GSS5 spoj 2916. Can you answer these queries V 线段树

gss5 Can you answer these queries V

给出数列a1...an，询问时给出：

Query(x1,y1,x2,y2) = Max { A[i]+A[i+1]+...+A[j] ; x1 <= i <= y1 , x2 j <= y2 and x1 <= x2 , y1 <= y2 }

分析：

其实画个图分类讨论一下之后，跟gss1基本一样。。。

注意到x1<=x2 , y1<=y2.

所以大致可以分为：

1.y1<x2:

　　直接计算区间[x1,y1]的右子区间连续最大和，[x2,y2]的左区间连续最大和，如果y1与x2之间有空隙的话，需要加上[y1+1,x2-1]的和。

2.y2>=x2:

　　考虑x1与x2的关系：

　　　　　　如果x1==x2，最大值可能出现在区间[x1,y1]的最大子段和，[x1,y1]的右区间连续最大和加上[y1+1,y2]的左区间连续最大和。
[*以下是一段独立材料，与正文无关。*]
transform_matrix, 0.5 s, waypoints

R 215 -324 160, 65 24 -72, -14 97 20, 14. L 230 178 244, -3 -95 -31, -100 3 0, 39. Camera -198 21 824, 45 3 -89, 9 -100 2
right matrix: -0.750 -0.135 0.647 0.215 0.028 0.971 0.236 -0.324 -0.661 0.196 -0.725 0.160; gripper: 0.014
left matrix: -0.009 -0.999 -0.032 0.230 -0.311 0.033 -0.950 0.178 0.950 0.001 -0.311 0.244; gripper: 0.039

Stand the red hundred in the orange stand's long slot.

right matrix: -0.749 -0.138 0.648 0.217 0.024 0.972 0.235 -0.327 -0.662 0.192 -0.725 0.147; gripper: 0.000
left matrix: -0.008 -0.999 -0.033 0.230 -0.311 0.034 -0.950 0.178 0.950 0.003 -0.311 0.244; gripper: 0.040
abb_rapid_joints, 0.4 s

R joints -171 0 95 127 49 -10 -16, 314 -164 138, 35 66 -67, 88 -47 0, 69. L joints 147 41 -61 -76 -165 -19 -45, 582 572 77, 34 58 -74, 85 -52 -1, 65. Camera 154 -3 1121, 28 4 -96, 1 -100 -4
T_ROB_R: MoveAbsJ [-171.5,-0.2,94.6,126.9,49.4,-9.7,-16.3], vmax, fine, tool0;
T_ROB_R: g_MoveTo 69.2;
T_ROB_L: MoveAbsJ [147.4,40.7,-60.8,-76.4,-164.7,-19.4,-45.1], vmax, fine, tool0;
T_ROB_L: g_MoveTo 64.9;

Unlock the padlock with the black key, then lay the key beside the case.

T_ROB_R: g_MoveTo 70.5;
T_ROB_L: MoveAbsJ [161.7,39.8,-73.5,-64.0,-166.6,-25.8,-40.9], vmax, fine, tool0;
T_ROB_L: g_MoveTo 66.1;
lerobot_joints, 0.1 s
　　　　  否则，考虑三个区间[x1,x2-1],[x2,y1],[y1+1,y2]，这时考虑方式跟上面差不多，就不写出来了，具体可以看代码。

#include <set>
#include <map>
#include <list>
#include <cmath>
#include <queue>
#include <stack>
#include <string>
#include <vector>
#include <cstdio>
#include <cstring>
#include <iostream>
#include <algorithm>

using namespace std;

typedef long long ll;
typedef unsigned long long ull;

#define debug puts("here")
#define rep(i,n) for(int i=0;i<n;i++)
#define rep1(i,n) for(int i=1;i<=n;i++)
#define REP(i,a,b) for(int i=a;i<=b;i++)
#define foreach(i,vec) for(unsigned i=0;i<vec.size();i++)
#define pb push_back
#define RD(n) scanf("%d",&n)
#define RD2(x,y) scanf("%d%d",&x,&y)
#define RD3(x,y,z) scanf("%d%d%d",&x,&y,&z)
#define RD4(x,y,z,w) scanf("%d%d%d%d",&x,&y,&z,&w)
#define All(vec) vec.begin(),vec.end()
#define MP make_pair
#define PII pair<int,int>
#define PQ priority_queue
#define cmax(x,y) x = max(x,y)
#define cmin(x,y) x = min(x,y)
#define Clear(x) memset(x,0,sizeof(x))
/*

#pragma comment(linker, "/STACK:1024000000,1024000000")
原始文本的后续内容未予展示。